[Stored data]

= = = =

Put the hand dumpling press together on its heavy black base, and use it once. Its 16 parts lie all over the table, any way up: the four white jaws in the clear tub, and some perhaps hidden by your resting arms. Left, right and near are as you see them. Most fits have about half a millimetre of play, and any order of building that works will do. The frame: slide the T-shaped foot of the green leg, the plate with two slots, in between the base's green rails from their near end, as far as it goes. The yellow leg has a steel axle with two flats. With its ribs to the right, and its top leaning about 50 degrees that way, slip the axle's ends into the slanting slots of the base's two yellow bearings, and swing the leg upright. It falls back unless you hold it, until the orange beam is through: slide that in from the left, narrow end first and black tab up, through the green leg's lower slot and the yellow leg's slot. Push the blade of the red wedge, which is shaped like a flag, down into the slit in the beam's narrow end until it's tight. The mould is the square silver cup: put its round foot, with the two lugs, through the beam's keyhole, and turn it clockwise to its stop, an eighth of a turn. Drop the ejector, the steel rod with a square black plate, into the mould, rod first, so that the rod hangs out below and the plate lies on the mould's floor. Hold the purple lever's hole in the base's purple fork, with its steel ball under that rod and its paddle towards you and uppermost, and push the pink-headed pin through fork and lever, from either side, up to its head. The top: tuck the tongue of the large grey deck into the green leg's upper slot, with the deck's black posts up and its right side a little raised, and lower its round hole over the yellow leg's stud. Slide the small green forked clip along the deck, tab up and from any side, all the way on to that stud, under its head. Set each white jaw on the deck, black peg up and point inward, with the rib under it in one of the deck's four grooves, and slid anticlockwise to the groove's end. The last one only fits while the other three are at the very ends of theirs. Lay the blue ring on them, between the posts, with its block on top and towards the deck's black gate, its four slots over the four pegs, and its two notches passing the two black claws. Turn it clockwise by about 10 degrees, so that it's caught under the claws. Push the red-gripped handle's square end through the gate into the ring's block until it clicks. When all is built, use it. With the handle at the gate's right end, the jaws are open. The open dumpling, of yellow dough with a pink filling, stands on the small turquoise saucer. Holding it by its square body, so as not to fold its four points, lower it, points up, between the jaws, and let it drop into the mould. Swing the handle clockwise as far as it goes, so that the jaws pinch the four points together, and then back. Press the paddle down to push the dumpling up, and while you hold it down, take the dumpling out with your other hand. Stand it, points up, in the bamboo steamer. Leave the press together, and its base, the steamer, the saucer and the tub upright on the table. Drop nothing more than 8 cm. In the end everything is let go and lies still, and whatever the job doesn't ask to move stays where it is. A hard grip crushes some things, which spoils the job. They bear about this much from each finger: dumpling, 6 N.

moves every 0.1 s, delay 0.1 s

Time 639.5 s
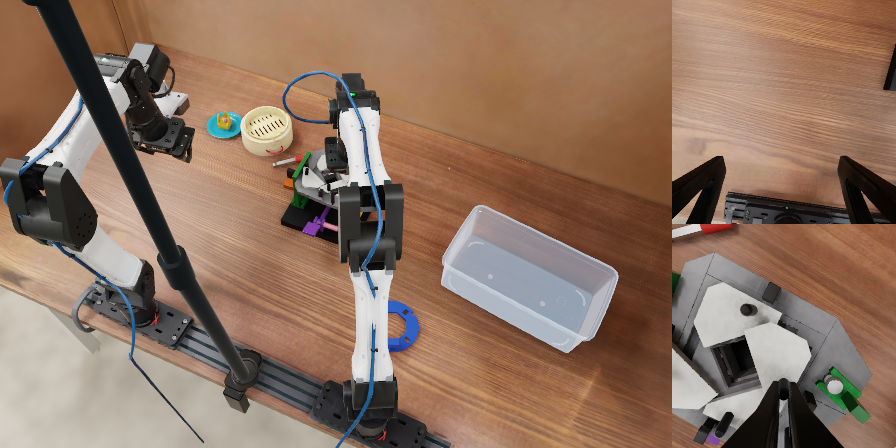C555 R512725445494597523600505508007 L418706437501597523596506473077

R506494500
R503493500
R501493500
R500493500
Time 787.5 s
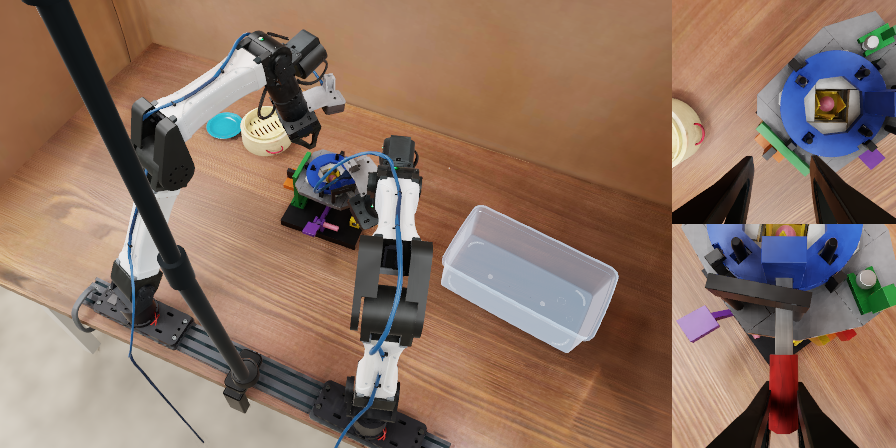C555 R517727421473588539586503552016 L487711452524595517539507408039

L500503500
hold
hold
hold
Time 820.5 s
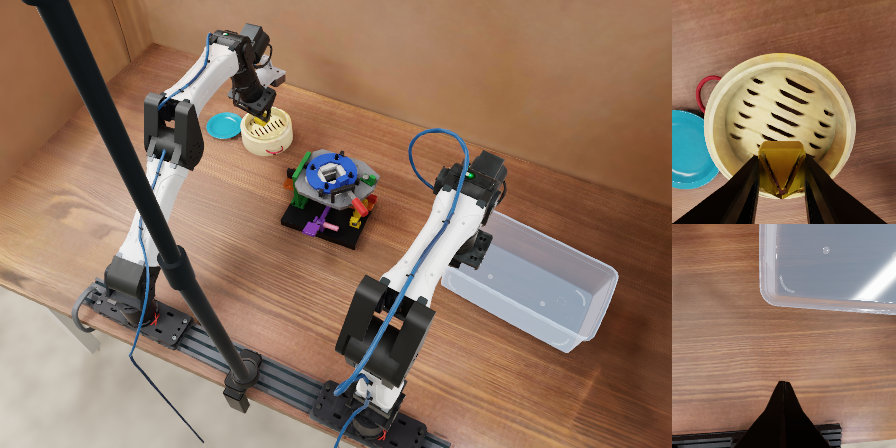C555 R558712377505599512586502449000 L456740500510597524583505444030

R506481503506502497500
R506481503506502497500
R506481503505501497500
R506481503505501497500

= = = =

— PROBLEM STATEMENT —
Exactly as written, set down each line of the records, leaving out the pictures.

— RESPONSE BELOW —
Put the hand dumpling press together on its heavy black base, and use it once. Its 16 parts lie all over the table, any way up: the four white jaws in the clear tub, and some perhaps hidden by your resting arms. Left, right and near are as you see them. Most fits have about half a millimetre of play, and any order of building that works will do. The frame: slide the T-shaped foot of the green leg, the plate with two slots, in between the base's green rails from their near end, as far as it goes. The yellow leg has a steel axle with two flats. With its ribs to the right, and its top leaning about 50 degrees that way, slip the axle's ends into the slanting slots of the base's two yellow bearings, and swing the leg upright. It falls back unless you hold it, until the orange beam is through: slide that in from the left, narrow end first and black tab up, through the green leg's lower slot and the yellow leg's slot. Push the blade of the red wedge, which is shaped like a flag, down into the slit in the beam's narrow end until it's tight. The mould is the square silver cup: put its round foot, with the two lugs, through the beam's keyhole, and turn it clockwise to its stop, an eighth of a turn. Drop the ejector, the steel rod with a square black plate, into the mould, rod first, so that the rod hangs out below and the plate lies on the mould's floor. Hold the purple lever's hole in the base's purple fork, with its steel ball under that rod and its paddle towards you and uppermost, and push the pink-headed pin through fork and lever, from either side, up to its head. The top: tuck the tongue of the large grey deck into the green leg's upper slot, with the deck's black posts up and its right side a little raised, and lower its round hole over the yellow leg's stud. Slide the small green forked clip along the deck, tab up and from any side, all the way on to that stud, under its head. Set each white jaw on the deck, black peg up and point inward, with the rib under it in one of the deck's four grooves, and slid anticlockwise to the groove's end. The last one only fits while the other three are at the very ends of theirs. Lay the blue ring on them, between the posts, with its block on top and towards the deck's black gate, its four slots over the four pegs, and its two notches passing the two black claws. Turn it clockwise by about 10 degrees, so that it's caught under the claws. Push the red-gripped handle's square end through the gate into the ring's block until it clicks. When all is built, use it. With the handle at the gate's right end, the jaws are open. The open dumpling, of yellow dough with a pink filling, stands on the small turquoise saucer. Holding it by its square body, so as not to fold its four points, lower it, points up, between the jaws, and let it drop into the mould. Swing the handle clockwise as far as it goes, so that the jaws pinch the four points together, and then back. Press the paddle down to push the dumpling up, and while you hold it down, take the dumpling out with your other hand. Stand it, points up, in the bamboo steamer. Leave the press together, and its base, the steamer, the saucer and the tub upright on the table. Drop nothing more than 8 cm. In the end everything is let go and lies still, and whatever the job doesn't ask to move stays where it is. A hard grip crushes some things, which spoils the job. They bear about this much from each finger: dumpling, 6 N.

moves every 0.1 s, delay 0.1 s

Time 639.5 s
C555 R512725445494597523600505508007 L418706437501597523596506473077

R506494500
R503493500
R501493500
R500493500
Time 787.5 s
C555 R517727421473588539586503552016 L487711452524595517539507408039

L500503500
hold
hold
hold
Time 820.5 s
C555 R558712377505599512586502449000 L456740500510597524583505444030

R506481503506502497500
R506481503506502497500
R506481503505501497500
R506481503505501497500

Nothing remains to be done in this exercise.